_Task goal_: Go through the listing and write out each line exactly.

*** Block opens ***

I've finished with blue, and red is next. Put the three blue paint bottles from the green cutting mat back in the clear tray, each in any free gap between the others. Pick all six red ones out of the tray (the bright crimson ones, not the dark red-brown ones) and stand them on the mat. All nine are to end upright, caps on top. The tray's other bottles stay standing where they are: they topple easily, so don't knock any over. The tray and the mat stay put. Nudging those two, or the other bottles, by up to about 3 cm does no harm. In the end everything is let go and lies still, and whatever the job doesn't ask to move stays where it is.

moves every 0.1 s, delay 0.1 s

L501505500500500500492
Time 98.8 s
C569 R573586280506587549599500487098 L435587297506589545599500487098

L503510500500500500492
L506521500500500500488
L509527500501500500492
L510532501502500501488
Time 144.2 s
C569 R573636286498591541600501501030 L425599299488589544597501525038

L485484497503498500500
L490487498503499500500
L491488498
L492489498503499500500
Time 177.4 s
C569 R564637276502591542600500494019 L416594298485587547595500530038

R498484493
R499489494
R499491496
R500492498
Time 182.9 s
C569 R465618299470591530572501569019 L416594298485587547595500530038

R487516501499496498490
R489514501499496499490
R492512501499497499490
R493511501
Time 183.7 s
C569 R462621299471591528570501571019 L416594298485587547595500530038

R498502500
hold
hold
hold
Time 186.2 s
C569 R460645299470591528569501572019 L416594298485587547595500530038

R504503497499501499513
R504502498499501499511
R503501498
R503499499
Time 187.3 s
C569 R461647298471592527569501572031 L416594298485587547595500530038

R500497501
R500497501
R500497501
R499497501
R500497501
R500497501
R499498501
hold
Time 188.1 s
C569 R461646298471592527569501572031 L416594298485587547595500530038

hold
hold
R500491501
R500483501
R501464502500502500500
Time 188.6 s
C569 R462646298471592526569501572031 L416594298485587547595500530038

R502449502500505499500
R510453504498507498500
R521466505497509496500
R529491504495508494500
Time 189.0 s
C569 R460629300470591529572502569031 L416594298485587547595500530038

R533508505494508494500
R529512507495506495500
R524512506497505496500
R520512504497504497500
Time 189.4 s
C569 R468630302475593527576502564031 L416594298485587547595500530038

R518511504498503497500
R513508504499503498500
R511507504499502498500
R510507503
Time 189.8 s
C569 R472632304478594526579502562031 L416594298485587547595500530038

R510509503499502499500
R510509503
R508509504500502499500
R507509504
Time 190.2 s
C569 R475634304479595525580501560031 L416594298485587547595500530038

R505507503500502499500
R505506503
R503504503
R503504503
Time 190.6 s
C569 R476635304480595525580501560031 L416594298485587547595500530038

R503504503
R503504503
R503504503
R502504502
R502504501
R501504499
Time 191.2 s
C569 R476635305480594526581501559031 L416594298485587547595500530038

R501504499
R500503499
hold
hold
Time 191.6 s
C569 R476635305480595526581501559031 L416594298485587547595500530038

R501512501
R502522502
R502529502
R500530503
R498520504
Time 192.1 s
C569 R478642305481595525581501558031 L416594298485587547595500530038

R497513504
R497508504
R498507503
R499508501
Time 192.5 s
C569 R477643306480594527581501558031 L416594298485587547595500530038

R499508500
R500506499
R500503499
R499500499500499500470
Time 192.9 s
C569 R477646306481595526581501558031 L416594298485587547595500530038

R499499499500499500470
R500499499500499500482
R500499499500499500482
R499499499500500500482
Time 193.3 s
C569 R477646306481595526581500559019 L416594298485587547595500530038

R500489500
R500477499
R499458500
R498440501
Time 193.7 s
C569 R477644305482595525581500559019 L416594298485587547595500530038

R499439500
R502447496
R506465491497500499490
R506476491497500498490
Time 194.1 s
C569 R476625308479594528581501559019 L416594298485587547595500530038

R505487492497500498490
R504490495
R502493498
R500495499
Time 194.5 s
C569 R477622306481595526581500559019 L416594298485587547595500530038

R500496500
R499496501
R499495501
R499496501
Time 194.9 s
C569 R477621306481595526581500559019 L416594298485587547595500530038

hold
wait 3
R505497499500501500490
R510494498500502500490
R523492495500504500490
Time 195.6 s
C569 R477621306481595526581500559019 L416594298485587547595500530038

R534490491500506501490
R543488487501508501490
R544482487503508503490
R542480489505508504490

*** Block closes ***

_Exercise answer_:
I've finished with blue, and red is next. Put the three blue paint bottles from the green cutting mat back in the clear tray, each in any free gap between the others. Pick all six red ones out of the tray (the bright crimson ones, not the dark red-brown ones) and stand them on the mat. All nine are to end upright, caps on top. The tray's other bottles stay standing where they are: they topple easily, so don't knock any over. The tray and the mat stay put. Nudging those two, or the other bottles, by up to about 3 cm does no harm. In the end everything is let go and lies still, and whatever the job doesn't ask to move stays where it is.

moves every 0.1 s, delay 0.1 s

L501505500500500500492
Time 98.8 s
C569 R573586280506587549599500487098 L435587297506589545599500487098

L503510500500500500492
L506521500500500500488
L509527500501500500492
L510532501502500501488
Time 144.2 s
C569 R573636286498591541600501501030 L425599299488589544597501525038

L485484497503498500500
L490487498503499500500
L491488498
L492489498503499500500
Time 177.4 s
C569 R564637276502591542600500494019 L416594298485587547595500530038

R498484493
R499489494
R499491496
R500492498
Time 182.9 s
C569 R465618299470591530572501569019 L416594298485587547595500530038

R487516501499496498490
R489514501499496499490
R492512501499497499490
R493511501
Time 183.7 s
C569 R462621299471591528570501571019 L416594298485587547595500530038

R498502500
hold
hold
hold
Time 186.2 s
C569 R460645299470591528569501572019 L416594298485587547595500530038

R504503497499501499513
R504502498499501499511
R503501498
R503499499
Time 187.3 s
C569 R461647298471592527569501572031 L416594298485587547595500530038

R500497501
R500497501
R500497501
R499497501
R500497501
R500497501
R499498501
hold
Time 188.1 s
C569 R461646298471592527569501572031 L416594298485587547595500530038

hold
hold
R500491501
R500483501
R501464502500502500500
Time 188.6 s
C569 R462646298471592526569501572031 L416594298485587547595500530038

R502449502500505499500
R510453504498507498500
R521466505497509496500
R529491504495508494500
Time 189.0 s
C569 R460629300470591529572502569031 L416594298485587547595500530038

R533508505494508494500
R529512507495506495500
R524512506497505496500
R520512504497504497500
Time 189.4 s
C569 R468630302475593527576502564031 L416594298485587547595500530038

R518511504498503497500
R513508504499503498500
R511507504499502498500
R510507503
Time 189.8 s
C569 R472632304478594526579502562031 L416594298485587547595500530038

R510509503499502499500
R510509503
R508509504500502499500
R507509504
Time 190.2 s
C569 R475634304479595525580501560031 L416594298485587547595500530038

R505507503500502499500
R505506503
R503504503
R503504503
Time 190.6 s
C569 R476635304480595525580501560031 L416594298485587547595500530038

R503504503
R503504503
R503504503
R502504502
R502504501
R501504499
Time 191.2 s
C569 R476635305480594526581501559031 L416594298485587547595500530038

R501504499
R500503499
hold
hold
Time 191.6 s
C569 R476635305480595526581501559031 L416594298485587547595500530038

R501512501
R502522502
R502529502
R500530503
R498520504
Time 192.1 s
C569 R478642305481595525581501558031 L416594298485587547595500530038

R497513504
R497508504
R498507503
R499508501
Time 192.5 s
C569 R477643306480594527581501558031 L416594298485587547595500530038

R499508500
R500506499
R500503499
R499500499500499500470
Time 192.9 s
C569 R477646306481595526581501558031 L416594298485587547595500530038

R499499499500499500470
R500499499500499500482
R500499499500499500482
R499499499500500500482
Time 193.3 s
C569 R477646306481595526581500559019 L416594298485587547595500530038

R500489500
R500477499
R499458500
R498440501
Time 193.7 s
C569 R477644305482595525581500559019 L416594298485587547595500530038

R499439500
R502447496
R506465491497500499490
R506476491497500498490
Time 194.1 s
C569 R476625308479594528581501559019 L416594298485587547595500530038

R505487492497500498490
R504490495
R502493498
R500495499
Time 194.5 s
C569 R477622306481595526581500559019 L416594298485587547595500530038

R500496500
R499496501
R499495501
R499496501
Time 194.9 s
C569 R477621306481595526581500559019 L416594298485587547595500530038

hold
wait 3
R505497499500501500490
R510494498500502500490
R523492495500504500490
Time 195.6 s
C569 R477621306481595526581500559019 L416594298485587547595500530038

R534490491500506501490
R543488487501508501490
R544482487503508503490
R542480489505508504490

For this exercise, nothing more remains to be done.